HDP’yi kapatmak, küresel güçlerin manipülosyonuna daha açık bir iklimi oluşturacak. PKK bundan memnun olur, Metiner’in üslubuyla söyleyeyim; bu da biline!
Cumhurun başkanının adeta Cumhur dışına itiyormuşçasına dışladığı, muhalefetin bile cüzzamlı muamelesi yaptığı insanların başka seslere kulak kabartması karşısında ne söyleyebilirsiniz ki?
Bereket ki insanlar, cezaevlerinden bile “Bu memleketin insanı olma”yı seslendirmekten vaz geçmiyorlar. Nereye gider ki Demirtaş?
BABACAN’IN ÇAĞRISI
DEVA lideri Ali Babacan ilk defa bu kadar açık ve ağır konuşuyor:
“Faiz yüzde 19’sa, bu faiz inmiyorsa bunun sebebi Sayın Erdoğan’dır. Başkası değildir. Çok istiyordu. Al işte, yetki elinde. Niye indirmiyorsun? Tezin doğruysa, faizi indir enflasyon da düşsün. Niye yapmıyorsun? Bilmiyor. Sorun şu ki, bilmediğini de bilmiyor. ‘Biliyorum’ zannediyor. Bir kişinin hatasını 84 milyon ödemek zorunda değil. Merkez Bankası’na karıştırtmıyorduk. ‘Kusura bakmayın, talimatla çalışan bir kurum değildir’ diyorduk. Bu ülkede enflasyon böyle düştü. 34 yıl boyunca enflasyon iki, üç hane oldu. İki senede enflasyonu tek haneye düşürdük. Paradan altı sıfırı attık. İnanın, çoğu gelişmeleri basından takip ediyordu. Öyle haberleri oluyordu. Dinlemiyorduk, yapıp geçiyorduk. Çünkü bilmeyenin müdahalesi çok tehlikeli.”

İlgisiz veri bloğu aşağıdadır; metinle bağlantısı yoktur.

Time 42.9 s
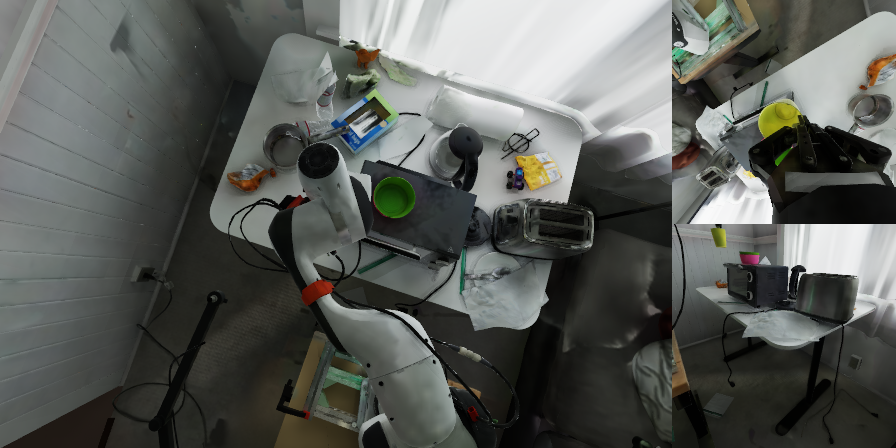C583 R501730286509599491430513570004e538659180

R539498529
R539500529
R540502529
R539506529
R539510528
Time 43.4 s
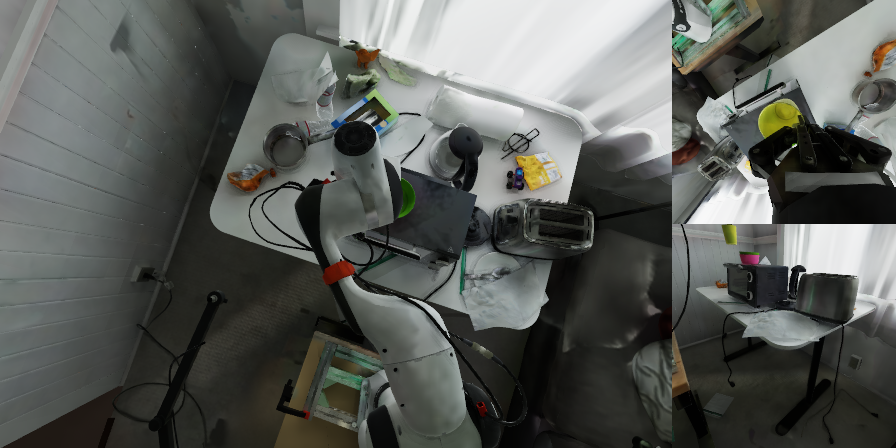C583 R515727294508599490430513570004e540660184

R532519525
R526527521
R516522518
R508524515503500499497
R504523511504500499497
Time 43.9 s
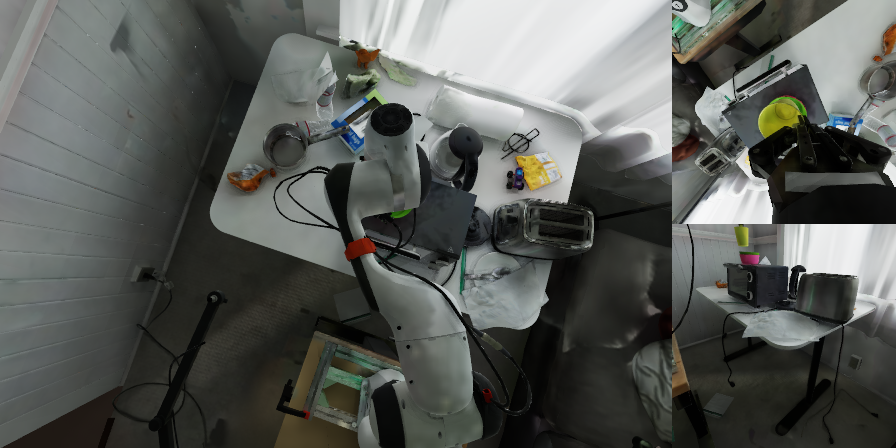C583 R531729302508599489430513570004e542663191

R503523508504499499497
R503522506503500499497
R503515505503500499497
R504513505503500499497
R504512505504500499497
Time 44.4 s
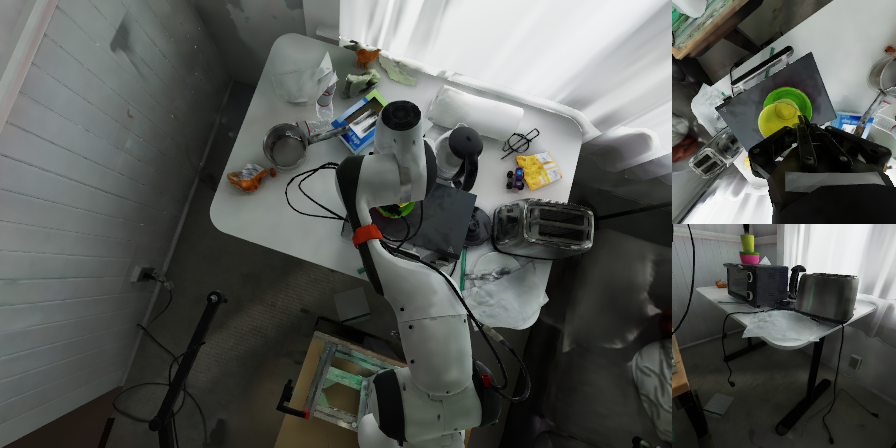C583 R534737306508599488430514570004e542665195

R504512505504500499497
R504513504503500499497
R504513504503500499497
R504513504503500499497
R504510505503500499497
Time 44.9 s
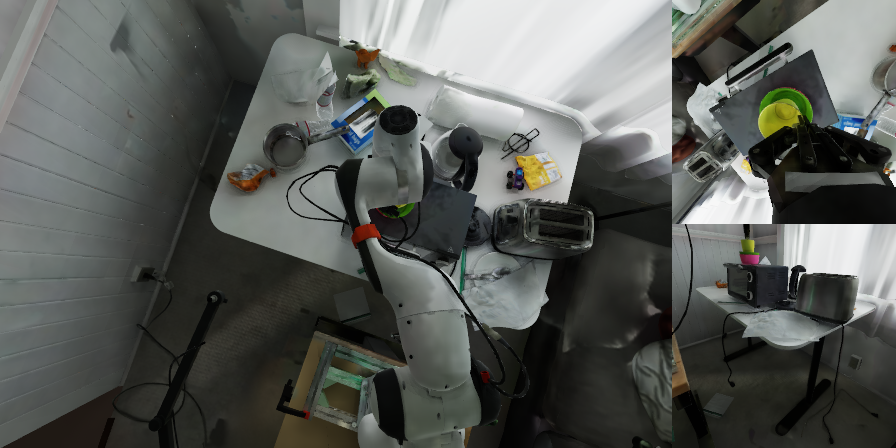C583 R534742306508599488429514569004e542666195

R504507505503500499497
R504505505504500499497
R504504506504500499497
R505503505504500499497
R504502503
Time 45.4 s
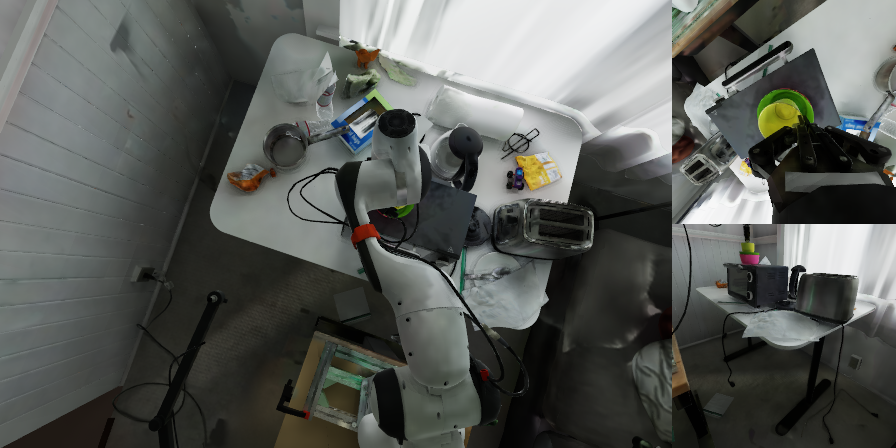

Babacan İslam’ın faiz yasağını bilir. Faizin sıfıra inmesini bir ekonomist olarak da ister. Ama reel ekonomik veriler sebebiyle bir anlamda eliniz mahkumsa ekonomiyi ona göre yönetmek zorundasınız. Erdoğan’a yönelik çağrısı da bununla ilgili. Cevabı tabii ki Erdoğan vermeli.